To build a relatively simple bar graph, for example, the computer first takes numerical data and establishes relational values. Next, it decides what scale to use to make the graph fit within the parameters you have specified--not to mention the paper or screen upon which it is to be displayed. Then it determines the size of the bars in relation to one another and places them on the screen. Next, it generates the characters for the labels, and so on. You can see why DR Graph is slow.

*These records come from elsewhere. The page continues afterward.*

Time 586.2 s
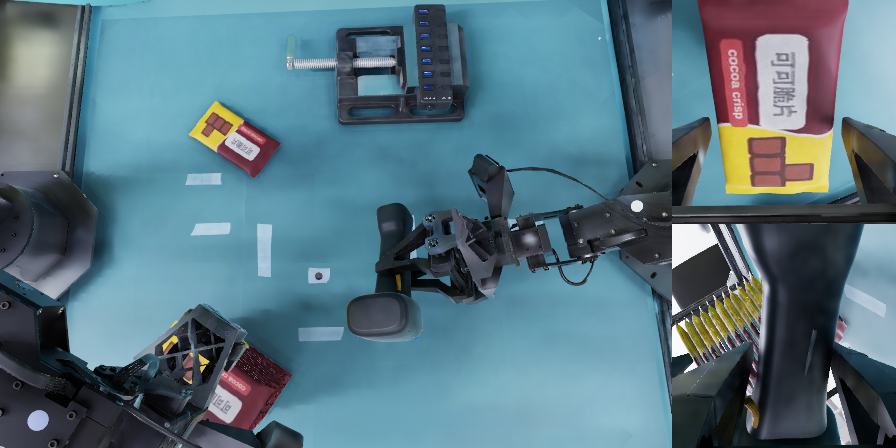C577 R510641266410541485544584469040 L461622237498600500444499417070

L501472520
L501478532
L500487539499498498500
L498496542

But it does produce good graphics. Its lack of speed discourages experimentation rather than use. To be happy with DR Graph, you must have a reasonably clear idea of what you want as a result almost before you begin the graphing process. And you will be happy with the result. It is important to keep your goal in mind, because until super fast graphics programs become commonplace, we will have to judge them by the results they offer rather than by the length of time it takes to achieve those results.

Graph uses menus in much the same manner that Draw does. But whereas Draw is almost totally menu-oriented, Graph requires you to enter numerical statements and relational data. It is this entry of data that makes the documentation a welcome resource long after you have mastered the mechanics of program operation. The manual adequately defines terms and parameters and offers good examples of the causes and effects of most functions. The structure of the menus is consistent, so it is easy to flow from one function to another.

Dr Graph allows you to create line, clustered bar, stacked bar, step, stick, scatter, and combination graphs. Data can be entered via the keyboard or called from SuperCalc or VisiCalc files or from another graph.

You can control the size of both text and illustrations on your page. Four fonts are available--the resident device font, Simplex Roman, Duplex Roman, and Complex Italian. Other variables you can control include color, line thickness, and graph and page borders. Skillful use of the options results in high quality graphs suitable for the most exacting business and professional presentations.

Include with the DR Graph package are 128K and 192K versions of the software as well as a 192K version for systems with an 8087 coprocessor. Two disks of driver programs are also included. The documentation, like that of DR Draw, is excellent with a good glossary, detailed index, clear writing, and plenty of screen illustrations. Summary

Except for a few quirks, both programs run smoothly and produce fine results. The font and drive libraries make it relatively safe to assume compatibility with many hardware configurations.

If you are shopping for a business graphics program, be sure to include DR Graph and DR Draw on your list. Although lack of speed is not a problem to be taken lightly--neither are the benefits of ease of use and quality of result. Both programs are exceptionally easy to use and both produce excellent results.